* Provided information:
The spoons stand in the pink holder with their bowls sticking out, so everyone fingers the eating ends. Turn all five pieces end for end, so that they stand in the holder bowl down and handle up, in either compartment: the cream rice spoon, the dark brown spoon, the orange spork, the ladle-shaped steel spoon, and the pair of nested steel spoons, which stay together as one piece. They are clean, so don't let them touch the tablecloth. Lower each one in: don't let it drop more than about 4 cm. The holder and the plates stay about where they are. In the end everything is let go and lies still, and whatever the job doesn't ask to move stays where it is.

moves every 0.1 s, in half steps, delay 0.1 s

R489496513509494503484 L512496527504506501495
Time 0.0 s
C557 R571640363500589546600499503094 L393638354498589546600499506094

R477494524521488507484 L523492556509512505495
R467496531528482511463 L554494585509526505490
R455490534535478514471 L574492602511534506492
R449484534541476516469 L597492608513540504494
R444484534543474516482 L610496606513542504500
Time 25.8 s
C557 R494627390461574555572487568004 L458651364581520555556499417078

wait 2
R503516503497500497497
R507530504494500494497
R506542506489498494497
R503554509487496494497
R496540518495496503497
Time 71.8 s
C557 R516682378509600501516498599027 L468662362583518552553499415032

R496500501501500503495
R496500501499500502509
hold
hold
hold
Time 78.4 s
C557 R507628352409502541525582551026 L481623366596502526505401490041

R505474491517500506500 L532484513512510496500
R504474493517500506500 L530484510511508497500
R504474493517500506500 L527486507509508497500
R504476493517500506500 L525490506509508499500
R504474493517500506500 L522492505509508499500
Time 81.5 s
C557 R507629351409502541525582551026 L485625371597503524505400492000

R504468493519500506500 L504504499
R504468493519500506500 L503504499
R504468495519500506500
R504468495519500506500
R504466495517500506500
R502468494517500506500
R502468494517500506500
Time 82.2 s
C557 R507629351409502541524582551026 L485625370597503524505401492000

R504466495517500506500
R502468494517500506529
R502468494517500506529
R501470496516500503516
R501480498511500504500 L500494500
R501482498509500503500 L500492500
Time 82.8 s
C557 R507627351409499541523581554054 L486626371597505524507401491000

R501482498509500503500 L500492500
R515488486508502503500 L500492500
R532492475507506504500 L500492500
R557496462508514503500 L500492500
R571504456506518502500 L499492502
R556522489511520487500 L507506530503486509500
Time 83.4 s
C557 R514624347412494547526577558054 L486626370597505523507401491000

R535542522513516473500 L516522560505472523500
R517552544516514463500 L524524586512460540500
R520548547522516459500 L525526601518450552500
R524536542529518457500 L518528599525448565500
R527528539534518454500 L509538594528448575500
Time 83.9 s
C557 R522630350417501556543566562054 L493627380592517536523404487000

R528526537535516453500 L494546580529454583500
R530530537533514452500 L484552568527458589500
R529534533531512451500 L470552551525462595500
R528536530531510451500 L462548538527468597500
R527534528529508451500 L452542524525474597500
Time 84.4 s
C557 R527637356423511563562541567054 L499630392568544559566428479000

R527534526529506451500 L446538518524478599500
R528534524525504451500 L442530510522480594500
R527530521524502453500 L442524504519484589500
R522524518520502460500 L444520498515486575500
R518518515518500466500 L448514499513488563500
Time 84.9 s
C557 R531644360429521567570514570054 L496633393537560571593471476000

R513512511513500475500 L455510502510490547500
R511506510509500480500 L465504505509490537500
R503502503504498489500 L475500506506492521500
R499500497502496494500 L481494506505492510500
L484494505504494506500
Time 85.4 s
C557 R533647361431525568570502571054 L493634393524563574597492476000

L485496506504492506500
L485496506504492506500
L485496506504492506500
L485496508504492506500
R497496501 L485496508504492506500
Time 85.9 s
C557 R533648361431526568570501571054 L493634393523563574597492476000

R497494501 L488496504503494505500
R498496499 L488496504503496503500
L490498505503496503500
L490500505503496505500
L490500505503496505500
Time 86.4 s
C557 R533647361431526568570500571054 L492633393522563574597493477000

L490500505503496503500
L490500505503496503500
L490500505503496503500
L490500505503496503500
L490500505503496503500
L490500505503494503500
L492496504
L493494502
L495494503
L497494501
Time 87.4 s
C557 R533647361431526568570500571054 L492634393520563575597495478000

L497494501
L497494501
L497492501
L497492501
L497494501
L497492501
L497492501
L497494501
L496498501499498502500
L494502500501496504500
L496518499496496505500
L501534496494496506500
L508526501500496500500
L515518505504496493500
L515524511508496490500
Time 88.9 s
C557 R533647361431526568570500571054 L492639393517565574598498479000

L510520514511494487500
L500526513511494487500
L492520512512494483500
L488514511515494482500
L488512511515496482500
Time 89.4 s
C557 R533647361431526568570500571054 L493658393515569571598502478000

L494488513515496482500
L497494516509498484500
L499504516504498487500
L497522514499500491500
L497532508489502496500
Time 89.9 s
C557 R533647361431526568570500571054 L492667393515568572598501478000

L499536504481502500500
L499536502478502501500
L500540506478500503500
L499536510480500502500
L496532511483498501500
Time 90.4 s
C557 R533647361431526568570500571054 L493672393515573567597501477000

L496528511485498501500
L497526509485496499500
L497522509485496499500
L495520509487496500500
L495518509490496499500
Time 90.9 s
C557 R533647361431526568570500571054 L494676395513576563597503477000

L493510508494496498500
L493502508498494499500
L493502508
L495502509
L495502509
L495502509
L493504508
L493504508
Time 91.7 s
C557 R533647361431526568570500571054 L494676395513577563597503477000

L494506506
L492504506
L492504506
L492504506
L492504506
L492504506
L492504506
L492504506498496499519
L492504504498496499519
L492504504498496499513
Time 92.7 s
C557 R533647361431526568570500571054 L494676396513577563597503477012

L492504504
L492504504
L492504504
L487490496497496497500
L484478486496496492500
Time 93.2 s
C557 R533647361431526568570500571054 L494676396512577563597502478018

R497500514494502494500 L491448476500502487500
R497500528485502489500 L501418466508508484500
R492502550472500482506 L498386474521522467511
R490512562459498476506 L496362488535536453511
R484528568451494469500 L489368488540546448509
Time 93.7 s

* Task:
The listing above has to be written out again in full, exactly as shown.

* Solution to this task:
The spoons stand in the pink holder with their bowls sticking out, so everyone fingers the eating ends. Turn all five pieces end for end, so that they stand in the holder bowl down and handle up, in either compartment: the cream rice spoon, the dark brown spoon, the orange spork, the ladle-shaped steel spoon, and the pair of nested steel spoons, which stay together as one piece. They are clean, so don't let them touch the tablecloth. Lower each one in: don't let it drop more than about 4 cm. The holder and the plates stay about where they are. In the end everything is let go and lies still, and whatever the job doesn't ask to move stays where it is.

moves every 0.1 s, in half steps, delay 0.1 s

R489496513509494503484 L512496527504506501495
Time 0.0 s
C557 R571640363500589546600499503094 L393638354498589546600499506094

R477494524521488507484 L523492556509512505495
R467496531528482511463 L554494585509526505490
R455490534535478514471 L574492602511534506492
R449484534541476516469 L597492608513540504494
R444484534543474516482 L610496606513542504500
Time 25.8 s
C557 R494627390461574555572487568004 L458651364581520555556499417078

wait 2
R503516503497500497497
R507530504494500494497
R506542506489498494497
R503554509487496494497
R496540518495496503497
Time 71.8 s
C557 R516682378509600501516498599027 L468662362583518552553499415032

R496500501501500503495
R496500501499500502509
hold
hold
hold
Time 78.4 s
C557 R507628352409502541525582551026 L481623366596502526505401490041

R505474491517500506500 L532484513512510496500
R504474493517500506500 L530484510511508497500
R504474493517500506500 L527486507509508497500
R504476493517500506500 L525490506509508499500
R504474493517500506500 L522492505509508499500
Time 81.5 s
C557 R507629351409502541525582551026 L485625371597503524505400492000

R504468493519500506500 L504504499
R504468493519500506500 L503504499
R504468495519500506500
R504468495519500506500
R504466495517500506500
R502468494517500506500
R502468494517500506500
Time 82.2 s
C557 R507629351409502541524582551026 L485625370597503524505401492000

R504466495517500506500
R502468494517500506529
R502468494517500506529
R501470496516500503516
R501480498511500504500 L500494500
R501482498509500503500 L500492500
Time 82.8 s
C557 R507627351409499541523581554054 L486626371597505524507401491000

R501482498509500503500 L500492500
R515488486508502503500 L500492500
R532492475507506504500 L500492500
R557496462508514503500 L500492500
R571504456506518502500 L499492502
R556522489511520487500 L507506530503486509500
Time 83.4 s
C557 R514624347412494547526577558054 L486626370597505523507401491000

R535542522513516473500 L516522560505472523500
R517552544516514463500 L524524586512460540500
R520548547522516459500 L525526601518450552500
R524536542529518457500 L518528599525448565500
R527528539534518454500 L509538594528448575500
Time 83.9 s
C557 R522630350417501556543566562054 L493627380592517536523404487000

R528526537535516453500 L494546580529454583500
R530530537533514452500 L484552568527458589500
R529534533531512451500 L470552551525462595500
R528536530531510451500 L462548538527468597500
R527534528529508451500 L452542524525474597500
Time 84.4 s
C557 R527637356423511563562541567054 L499630392568544559566428479000

R527534526529506451500 L446538518524478599500
R528534524525504451500 L442530510522480594500
R527530521524502453500 L442524504519484589500
R522524518520502460500 L444520498515486575500
R518518515518500466500 L448514499513488563500
Time 84.9 s
C557 R531644360429521567570514570054 L496633393537560571593471476000

R513512511513500475500 L455510502510490547500
R511506510509500480500 L465504505509490537500
R503502503504498489500 L475500506506492521500
R499500497502496494500 L481494506505492510500
L484494505504494506500
Time 85.4 s
C557 R533647361431525568570502571054 L493634393524563574597492476000

L485496506504492506500
L485496506504492506500
L485496506504492506500
L485496508504492506500
R497496501 L485496508504492506500
Time 85.9 s
C557 R533648361431526568570501571054 L493634393523563574597492476000

R497494501 L488496504503494505500
R498496499 L488496504503496503500
L490498505503496503500
L490500505503496505500
L490500505503496505500
Time 86.4 s
C557 R533647361431526568570500571054 L492633393522563574597493477000

L490500505503496503500
L490500505503496503500
L490500505503496503500
L490500505503496503500
L490500505503496503500
L490500505503494503500
L492496504
L493494502
L495494503
L497494501
Time 87.4 s
C557 R533647361431526568570500571054 L492634393520563575597495478000

L497494501
L497494501
L497492501
L497492501
L497494501
L497492501
L497492501
L497494501
L496498501499498502500
L494502500501496504500
L496518499496496505500
L501534496494496506500
L508526501500496500500
L515518505504496493500
L515524511508496490500
Time 88.9 s
C557 R533647361431526568570500571054 L492639393517565574598498479000

L510520514511494487500
L500526513511494487500
L492520512512494483500
L488514511515494482500
L488512511515496482500
Time 89.4 s
C557 R533647361431526568570500571054 L493658393515569571598502478000

L494488513515496482500
L497494516509498484500
L499504516504498487500
L497522514499500491500
L497532508489502496500
Time 89.9 s
C557 R533647361431526568570500571054 L492667393515568572598501478000

L499536504481502500500
L499536502478502501500
L500540506478500503500
L499536510480500502500
L496532511483498501500
Time 90.4 s
C557 R533647361431526568570500571054 L493672393515573567597501477000

L496528511485498501500
L497526509485496499500
L497522509485496499500
L495520509487496500500
L495518509490496499500
Time 90.9 s
C557 R533647361431526568570500571054 L494676395513576563597503477000

L493510508494496498500
L493502508498494499500
L493502508
L495502509
L495502509
L495502509
L493504508
L493504508
Time 91.7 s
C557 R533647361431526568570500571054 L494676395513577563597503477000

L494506506
L492504506
L492504506
L492504506
L492504506
L492504506
L492504506
L492504506498496499519
L492504504498496499519
L492504504498496499513
Time 92.7 s
C557 R533647361431526568570500571054 L494676396513577563597503477012

L492504504
L492504504
L492504504
L487490496497496497500
L484478486496496492500
Time 93.2 s
C557 R533647361431526568570500571054 L494676396512577563597502478018

R497500514494502494500 L491448476500502487500
R497500528485502489500 L501418466508508484500
R492502550472500482506 L498386474521522467511
R490512562459498476506 L496362488535536453511
R484528568451494469500 L489368488540546448509
Time 93.7 s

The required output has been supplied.